Actually, it wouldn't really matter whether the node is SMP or not.  You're
talking about building a distributed memory multiprocessor and a design goal 
for the cluster should be that it is irrelevant whether SMP is there or not.

Make it machine architecture independant.  Who knows, maybe somebody will port
FreeBSD to a distributed memory multiprocessor and then what?
 
> 2) NOW aware (MOSIX migration under load model is good)

Hmm.  Yeah, certainly would be nice.

> 3) The network is king - so Cisco or Beowulf style etherchannel or 
> gigabit or gigabit etherchannel is good.

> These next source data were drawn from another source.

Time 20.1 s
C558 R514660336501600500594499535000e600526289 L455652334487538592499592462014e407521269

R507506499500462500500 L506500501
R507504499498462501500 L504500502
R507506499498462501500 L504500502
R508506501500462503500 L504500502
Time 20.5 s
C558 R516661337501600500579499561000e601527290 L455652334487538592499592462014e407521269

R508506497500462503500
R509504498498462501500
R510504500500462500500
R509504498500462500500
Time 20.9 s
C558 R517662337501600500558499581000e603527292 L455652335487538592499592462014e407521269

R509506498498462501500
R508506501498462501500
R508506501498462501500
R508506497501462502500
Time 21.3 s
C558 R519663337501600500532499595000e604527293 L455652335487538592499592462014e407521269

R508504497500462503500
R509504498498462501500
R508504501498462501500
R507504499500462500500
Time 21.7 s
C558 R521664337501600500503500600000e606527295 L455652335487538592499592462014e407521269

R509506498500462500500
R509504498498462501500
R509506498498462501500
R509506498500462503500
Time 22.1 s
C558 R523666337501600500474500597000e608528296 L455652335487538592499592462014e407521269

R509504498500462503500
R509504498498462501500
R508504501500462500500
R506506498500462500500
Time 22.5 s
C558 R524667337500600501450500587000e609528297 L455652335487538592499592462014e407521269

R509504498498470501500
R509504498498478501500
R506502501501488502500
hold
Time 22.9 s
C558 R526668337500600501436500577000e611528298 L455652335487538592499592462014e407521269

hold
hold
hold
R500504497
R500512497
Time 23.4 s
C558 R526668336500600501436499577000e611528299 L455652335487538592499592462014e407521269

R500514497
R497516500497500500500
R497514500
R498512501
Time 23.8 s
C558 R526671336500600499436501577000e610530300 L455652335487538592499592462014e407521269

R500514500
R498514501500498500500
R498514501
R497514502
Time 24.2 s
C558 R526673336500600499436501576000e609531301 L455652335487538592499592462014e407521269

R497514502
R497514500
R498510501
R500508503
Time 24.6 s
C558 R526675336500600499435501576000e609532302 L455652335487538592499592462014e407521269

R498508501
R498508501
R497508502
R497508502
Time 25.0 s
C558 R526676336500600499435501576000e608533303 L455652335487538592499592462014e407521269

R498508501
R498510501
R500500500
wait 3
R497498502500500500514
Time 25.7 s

.. do we have GE supported cards in the code base today?
 
> 4) Network switching fabric - HP and Cisco both support etherchannel - 
> 400 megabits full duplex is a decent backbone :-) 4 gigs in Cisco only 
> environs but I doubt any PCI card can do much with that :-)

Why bother doing EtherChannel?  You need special PCI cards and all that.
It would make much more sense to use GE.  Money no object, Catalyst 550x's
work great.  We got the GE stuff in the lab.

You also need to think about what your overall node architecture looks like.
Do you want to build a hypercube perhaps?  An any to any matrix over an
Ethernet fabric?

> 5) Storage - Network Appliances support gig ethernet - and can actually 
> serve that bandwidth :-)
 
Why not use FreeBSD as a storage subsystem? NetApps aren't exactly cheap.
A real supercomputer wannabe needs an HMS, too.

And another item to your list should be

6) APIs

What good is this if you can't write to it?  PVM comes to mind (or its
successor), and MPI.

I think I (and many others) would be happy if they had a system similiar to
an RS/6000 SP2, which is essentially the same as what you're talking about.
And I don't need the OS to do thread migration (which particularly in a 
distributed memory model is expensive).  

It depends very much on what you want this box to do.  Most supercomputer
architectures (and clusters) are designed for particular application
characteristics.  You need to think about your scope.  Are you trying to
solve the avid hacker's cluster dream with a hodge podge array of machinery
or are you building a cluster consisting of n # of nodes doing parallel
processing, which each node being pretty much a standard config..

Trying to be the be all end all usually isn't a good idea for massively 
parallel situations.

My $.02,
Chris

-- 
Frisbeetarianism, n.:
    The belief that when you die, your soul goes up on the roof and gets stuck.